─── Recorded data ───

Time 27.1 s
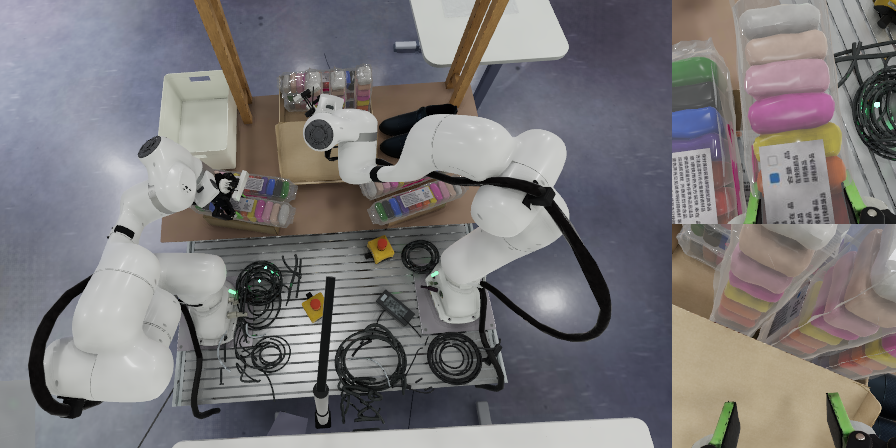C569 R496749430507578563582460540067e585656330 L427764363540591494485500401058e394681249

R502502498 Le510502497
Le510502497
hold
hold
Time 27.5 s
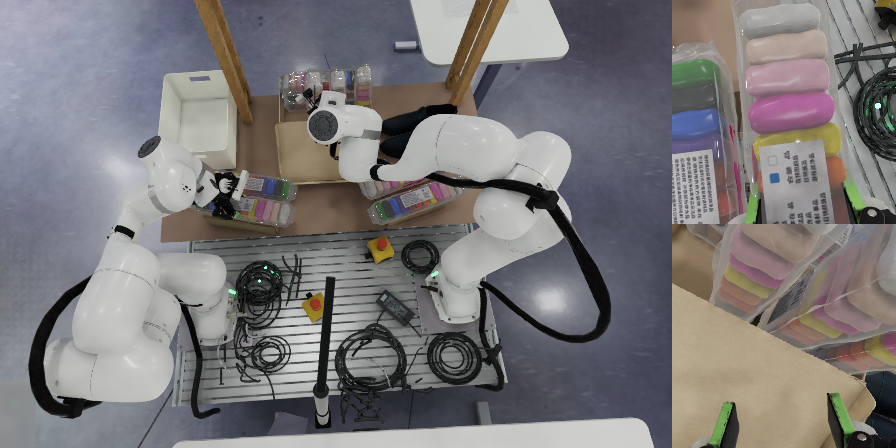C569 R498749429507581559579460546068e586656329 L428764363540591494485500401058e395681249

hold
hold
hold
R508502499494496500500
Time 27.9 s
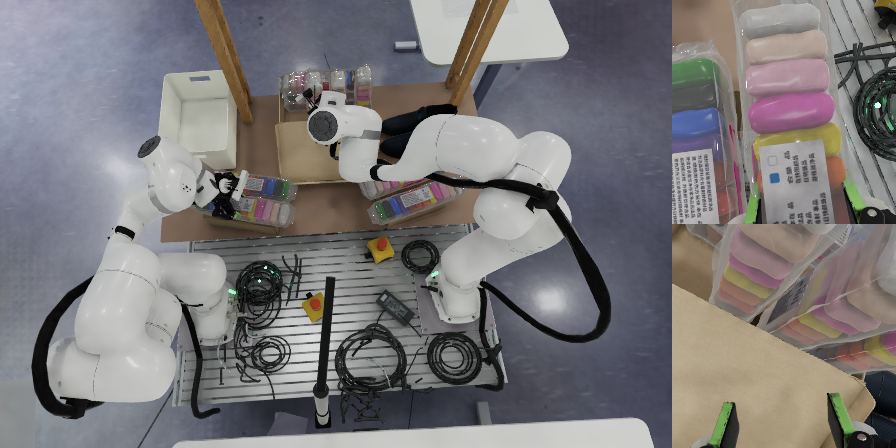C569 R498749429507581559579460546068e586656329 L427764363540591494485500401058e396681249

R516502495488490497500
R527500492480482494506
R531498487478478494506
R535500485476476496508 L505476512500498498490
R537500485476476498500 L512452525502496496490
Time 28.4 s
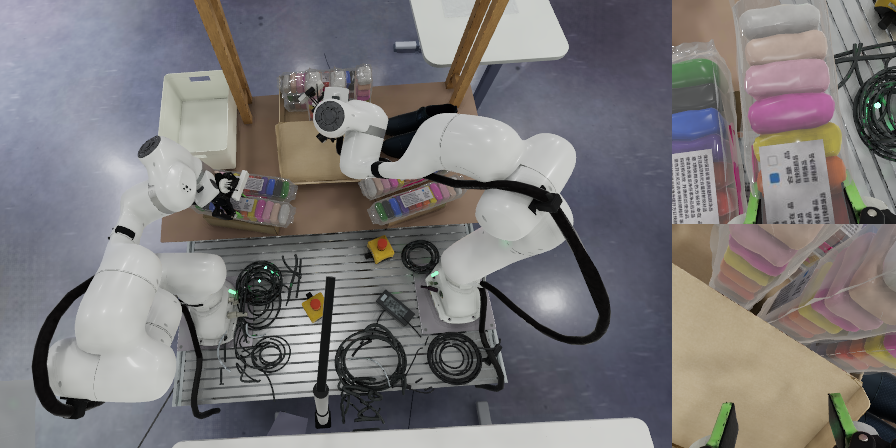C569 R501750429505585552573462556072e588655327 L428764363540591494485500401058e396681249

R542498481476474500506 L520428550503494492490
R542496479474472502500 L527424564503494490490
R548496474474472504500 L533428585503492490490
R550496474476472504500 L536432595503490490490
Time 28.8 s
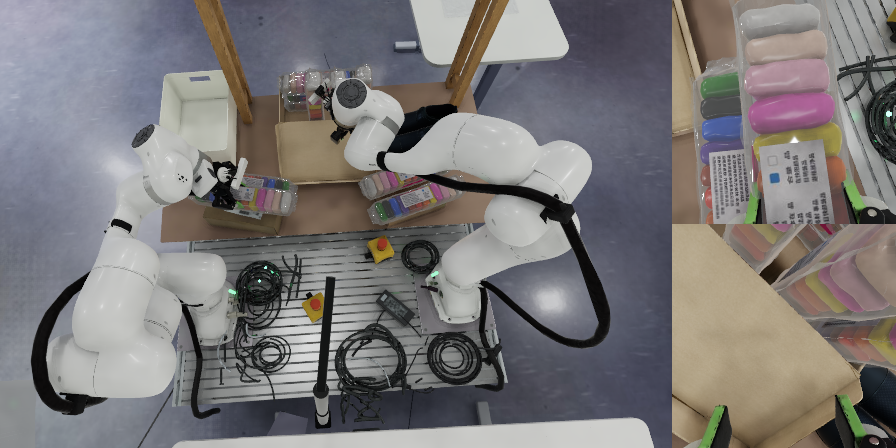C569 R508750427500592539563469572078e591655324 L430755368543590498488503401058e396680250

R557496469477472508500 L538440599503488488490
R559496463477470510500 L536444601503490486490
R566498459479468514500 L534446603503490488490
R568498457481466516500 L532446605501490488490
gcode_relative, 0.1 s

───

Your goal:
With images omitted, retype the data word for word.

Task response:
Time 27.1 s
C569 R496749430507578563582460540067e585656330 L427764363540591494485500401058e394681249

R502502498 Le510502497
Le510502497
hold
hold
Time 27.5 s
C569 R498749429507581559579460546068e586656329 L428764363540591494485500401058e395681249

hold
hold
hold
R508502499494496500500
Time 27.9 s
C569 R498749429507581559579460546068e586656329 L427764363540591494485500401058e396681249

R516502495488490497500
R527500492480482494506
R531498487478478494506
R535500485476476496508 L505476512500498498490
R537500485476476498500 L512452525502496496490
Time 28.4 s
C569 R501750429505585552573462556072e588655327 L428764363540591494485500401058e396681249

R542498481476474500506 L520428550503494492490
R542496479474472502500 L527424564503494490490
R548496474474472504500 L533428585503492490490
R550496474476472504500 L536432595503490490490
Time 28.8 s
C569 R508750427500592539563469572078e591655324 L430755368543590498488503401058e396680250

R557496469477472508500 L538440599503488488490
R559496463477470510500 L536444601503490486490
R566498459479468514500 L534446603503490488490
R568498457481466516500 L532446605501490488490
gcode_relative, 0.1 s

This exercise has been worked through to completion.